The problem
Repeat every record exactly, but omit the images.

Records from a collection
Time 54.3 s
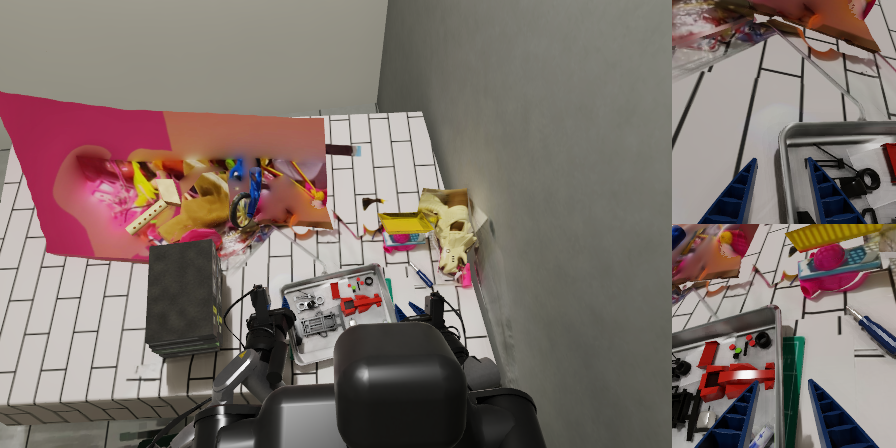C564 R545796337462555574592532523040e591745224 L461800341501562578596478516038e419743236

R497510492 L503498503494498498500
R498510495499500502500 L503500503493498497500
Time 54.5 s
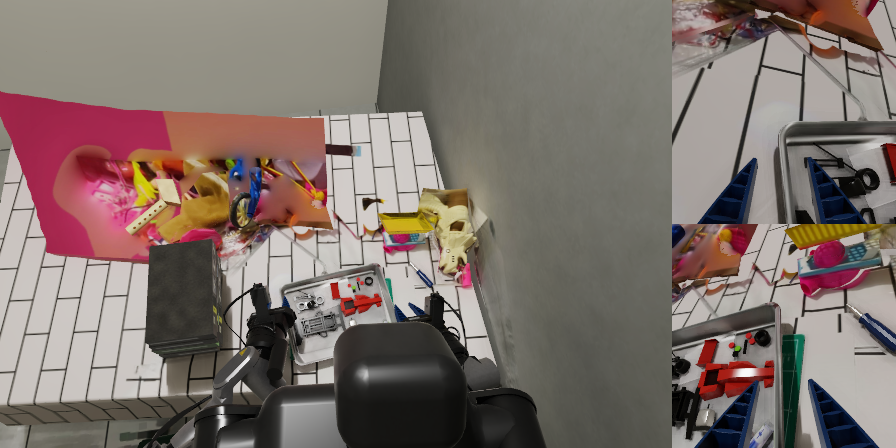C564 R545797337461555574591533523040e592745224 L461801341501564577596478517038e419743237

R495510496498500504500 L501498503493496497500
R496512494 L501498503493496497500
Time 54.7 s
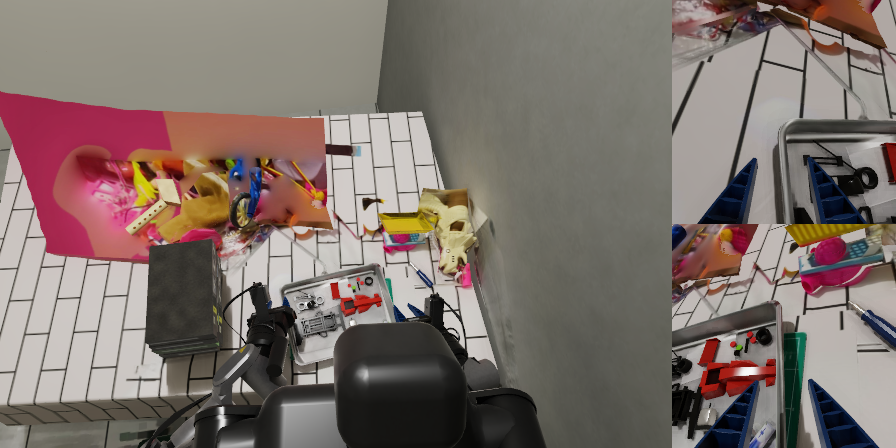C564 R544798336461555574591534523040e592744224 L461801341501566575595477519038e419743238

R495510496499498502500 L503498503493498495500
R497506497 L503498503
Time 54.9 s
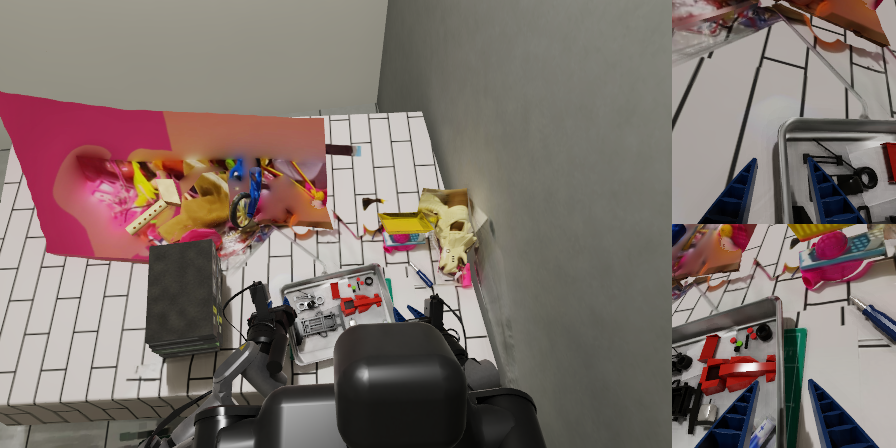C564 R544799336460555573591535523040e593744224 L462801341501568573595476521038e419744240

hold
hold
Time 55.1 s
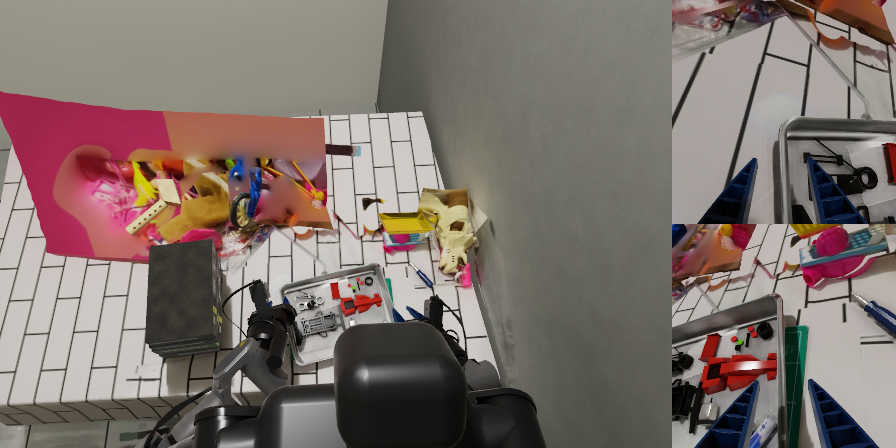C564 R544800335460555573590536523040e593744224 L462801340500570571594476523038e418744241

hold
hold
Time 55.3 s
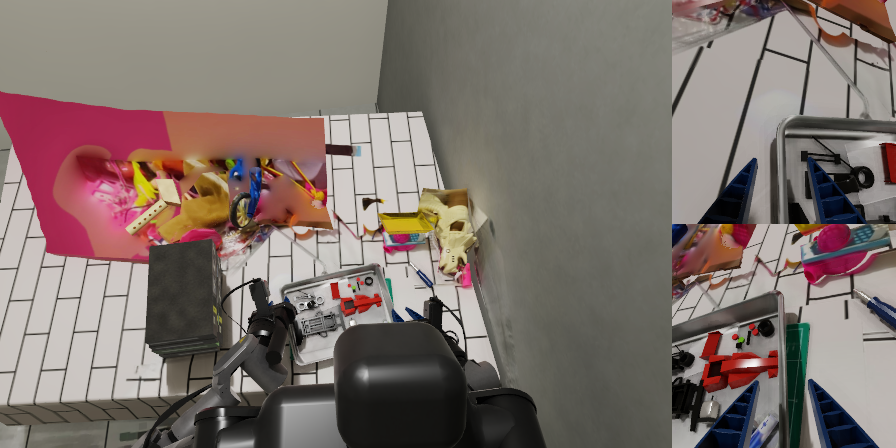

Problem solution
Time 54.3 s
C564 R545796337462555574592532523040e591745224 L461800341501562578596478516038e419743236

R497510492 L503498503494498498500
R498510495499500502500 L503500503493498497500
Time 54.5 s
C564 R545797337461555574591533523040e592745224 L461801341501564577596478517038e419743237

R495510496498500504500 L501498503493496497500
R496512494 L501498503493496497500
Time 54.7 s
C564 R544798336461555574591534523040e592744224 L461801341501566575595477519038e419743238

R495510496499498502500 L503498503493498495500
R497506497 L503498503
Time 54.9 s
C564 R544799336460555573591535523040e593744224 L462801341501568573595476521038e419744240

hold
hold
Time 55.1 s
C564 R544800335460555573590536523040e593744224 L462801340500570571594476523038e418744241

hold
hold
Time 55.3 s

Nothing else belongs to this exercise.